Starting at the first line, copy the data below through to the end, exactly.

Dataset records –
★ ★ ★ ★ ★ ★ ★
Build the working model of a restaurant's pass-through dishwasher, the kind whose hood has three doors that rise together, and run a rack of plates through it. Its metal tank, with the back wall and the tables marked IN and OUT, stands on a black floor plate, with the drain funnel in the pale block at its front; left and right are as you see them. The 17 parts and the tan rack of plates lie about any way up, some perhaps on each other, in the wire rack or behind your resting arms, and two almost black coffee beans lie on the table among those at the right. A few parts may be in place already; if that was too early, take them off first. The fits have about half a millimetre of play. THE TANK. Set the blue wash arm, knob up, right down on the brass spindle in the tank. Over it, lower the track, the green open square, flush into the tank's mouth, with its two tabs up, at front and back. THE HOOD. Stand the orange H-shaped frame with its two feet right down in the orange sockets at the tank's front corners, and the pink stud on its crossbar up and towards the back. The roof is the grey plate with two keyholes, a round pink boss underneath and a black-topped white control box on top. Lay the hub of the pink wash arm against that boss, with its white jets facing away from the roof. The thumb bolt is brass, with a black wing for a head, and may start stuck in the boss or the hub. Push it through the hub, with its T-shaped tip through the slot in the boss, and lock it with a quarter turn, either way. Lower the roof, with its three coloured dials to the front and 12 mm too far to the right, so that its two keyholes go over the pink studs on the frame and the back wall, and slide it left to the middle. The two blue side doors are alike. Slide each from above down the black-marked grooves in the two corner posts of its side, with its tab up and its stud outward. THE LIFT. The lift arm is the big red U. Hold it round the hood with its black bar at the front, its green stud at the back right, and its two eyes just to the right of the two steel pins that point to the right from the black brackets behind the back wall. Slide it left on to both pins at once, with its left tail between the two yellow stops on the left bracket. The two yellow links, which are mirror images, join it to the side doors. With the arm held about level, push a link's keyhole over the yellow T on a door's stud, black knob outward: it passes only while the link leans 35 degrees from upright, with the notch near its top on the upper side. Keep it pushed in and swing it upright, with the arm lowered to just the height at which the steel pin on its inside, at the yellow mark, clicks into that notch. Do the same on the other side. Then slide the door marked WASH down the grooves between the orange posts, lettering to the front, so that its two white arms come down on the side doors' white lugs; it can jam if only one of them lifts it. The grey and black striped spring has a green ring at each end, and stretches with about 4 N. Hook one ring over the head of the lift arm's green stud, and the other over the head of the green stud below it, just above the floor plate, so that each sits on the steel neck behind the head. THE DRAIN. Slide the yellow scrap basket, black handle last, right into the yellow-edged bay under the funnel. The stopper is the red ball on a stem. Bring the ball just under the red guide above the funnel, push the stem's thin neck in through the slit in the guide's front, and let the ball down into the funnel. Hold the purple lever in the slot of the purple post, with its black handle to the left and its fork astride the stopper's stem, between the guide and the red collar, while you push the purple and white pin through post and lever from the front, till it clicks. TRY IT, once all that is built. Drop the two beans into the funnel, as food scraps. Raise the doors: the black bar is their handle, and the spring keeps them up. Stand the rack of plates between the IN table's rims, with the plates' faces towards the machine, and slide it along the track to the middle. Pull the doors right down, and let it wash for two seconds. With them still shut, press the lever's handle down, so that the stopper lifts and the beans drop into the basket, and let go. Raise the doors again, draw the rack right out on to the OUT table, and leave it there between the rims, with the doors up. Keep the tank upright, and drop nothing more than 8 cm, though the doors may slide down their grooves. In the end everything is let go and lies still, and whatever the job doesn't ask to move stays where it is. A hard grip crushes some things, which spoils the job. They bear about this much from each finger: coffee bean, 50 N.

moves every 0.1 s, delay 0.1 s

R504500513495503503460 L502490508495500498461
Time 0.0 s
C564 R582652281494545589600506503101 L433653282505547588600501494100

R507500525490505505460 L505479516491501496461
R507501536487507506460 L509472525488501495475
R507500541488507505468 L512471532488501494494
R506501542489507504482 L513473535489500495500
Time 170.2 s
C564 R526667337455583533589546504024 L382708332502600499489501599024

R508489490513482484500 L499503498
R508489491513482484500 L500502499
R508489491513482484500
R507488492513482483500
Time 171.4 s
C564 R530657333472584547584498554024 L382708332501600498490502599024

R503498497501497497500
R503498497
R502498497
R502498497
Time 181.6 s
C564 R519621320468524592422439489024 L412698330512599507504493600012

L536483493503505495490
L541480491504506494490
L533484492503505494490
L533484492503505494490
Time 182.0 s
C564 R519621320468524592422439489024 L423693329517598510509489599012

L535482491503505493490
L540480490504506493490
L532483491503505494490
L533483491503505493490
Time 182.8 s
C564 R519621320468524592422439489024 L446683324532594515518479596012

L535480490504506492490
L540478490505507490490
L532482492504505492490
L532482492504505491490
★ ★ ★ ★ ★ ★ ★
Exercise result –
Build the working model of a restaurant's pass-through dishwasher, the kind whose hood has three doors that rise together, and run a rack of plates through it. Its metal tank, with the back wall and the tables marked IN and OUT, stands on a black floor plate, with the drain funnel in the pale block at its front; left and right are as you see them. The 17 parts and the tan rack of plates lie about any way up, some perhaps on each other, in the wire rack or behind your resting arms, and two almost black coffee beans lie on the table among those at the right. A few parts may be in place already; if that was too early, take them off first. The fits have about half a millimetre of play. THE TANK. Set the blue wash arm, knob up, right down on the brass spindle in the tank. Over it, lower the track, the green open square, flush into the tank's mouth, with its two tabs up, at front and back. THE HOOD. Stand the orange H-shaped frame with its two feet right down in the orange sockets at the tank's front corners, and the pink stud on its crossbar up and towards the back. The roof is the grey plate with two keyholes, a round pink boss underneath and a black-topped white control box on top. Lay the hub of the pink wash arm against that boss, with its white jets facing away from the roof. The thumb bolt is brass, with a black wing for a head, and may start stuck in the boss or the hub. Push it through the hub, with its T-shaped tip through the slot in the boss, and lock it with a quarter turn, either way. Lower the roof, with its three coloured dials to the front and 12 mm too far to the right, so that its two keyholes go over the pink studs on the frame and the back wall, and slide it left to the middle. The two blue side doors are alike. Slide each from above down the black-marked grooves in the two corner posts of its side, with its tab up and its stud outward. THE LIFT. The lift arm is the big red U. Hold it round the hood with its black bar at the front, its green stud at the back right, and its two eyes just to the right of the two steel pins that point to the right from the black brackets behind the back wall. Slide it left on to both pins at once, with its left tail between the two yellow stops on the left bracket. The two yellow links, which are mirror images, join it to the side doors. With the arm held about level, push a link's keyhole over the yellow T on a door's stud, black knob outward: it passes only while the link leans 35 degrees from upright, with the notch near its top on the upper side. Keep it pushed in and swing it upright, with the arm lowered to just the height at which the steel pin on its inside, at the yellow mark, clicks into that notch. Do the same on the other side. Then slide the door marked WASH down the grooves between the orange posts, lettering to the front, so that its two white arms come down on the side doors' white lugs; it can jam if only one of them lifts it. The grey and black striped spring has a green ring at each end, and stretches with about 4 N. Hook one ring over the head of the lift arm's green stud, and the other over the head of the green stud below it, just above the floor plate, so that each sits on the steel neck behind the head. THE DRAIN. Slide the yellow scrap basket, black handle last, right into the yellow-edged bay under the funnel. The stopper is the red ball on a stem. Bring the ball just under the red guide above the funnel, push the stem's thin neck in through the slit in the guide's front, and let the ball down into the funnel. Hold the purple lever in the slot of the purple post, with its black handle to the left and its fork astride the stopper's stem, between the guide and the red collar, while you push the purple and white pin through post and lever from the front, till it clicks. TRY IT, once all that is built. Drop the two beans into the funnel, as food scraps. Raise the doors: the black bar is their handle, and the spring keeps them up. Stand the rack of plates between the IN table's rims, with the plates' faces towards the machine, and slide it along the track to the middle. Pull the doors right down, and let it wash for two seconds. With them still shut, press the lever's handle down, so that the stopper lifts and the beans drop into the basket, and let go. Raise the doors again, draw the rack right out on to the OUT table, and leave it there between the rims, with the doors up. Keep the tank upright, and drop nothing more than 8 cm, though the doors may slide down their grooves. In the end everything is let go and lies still, and whatever the job doesn't ask to move stays where it is. A hard grip crushes some things, which spoils the job. They bear about this much from each finger: coffee bean, 50 N.

moves every 0.1 s, delay 0.1 s

R504500513495503503460 L502490508495500498461
Time 0.0 s
C564 R582652281494545589600506503101 L433653282505547588600501494100

R507500525490505505460 L505479516491501496461
R507501536487507506460 L509472525488501495475
R507500541488507505468 L512471532488501494494
R506501542489507504482 L513473535489500495500
Time 170.2 s
C564 R526667337455583533589546504024 L382708332502600499489501599024

R508489490513482484500 L499503498
R508489491513482484500 L500502499
R508489491513482484500
R507488492513482483500
Time 171.4 s
C564 R530657333472584547584498554024 L382708332501600498490502599024

R503498497501497497500
R503498497
R502498497
R502498497
Time 181.6 s
C564 R519621320468524592422439489024 L412698330512599507504493600012

L536483493503505495490
L541480491504506494490
L533484492503505494490
L533484492503505494490
Time 182.0 s
C564 R519621320468524592422439489024 L423693329517598510509489599012

L535482491503505493490
L540480490504506493490
L532483491503505494490
L533483491503505493490
Time 182.8 s
C564 R519621320468524592422439489024 L446683324532594515518479596012

L535480490504506492490
L540478490505507490490
L532482492504505492490
L532482492504505491490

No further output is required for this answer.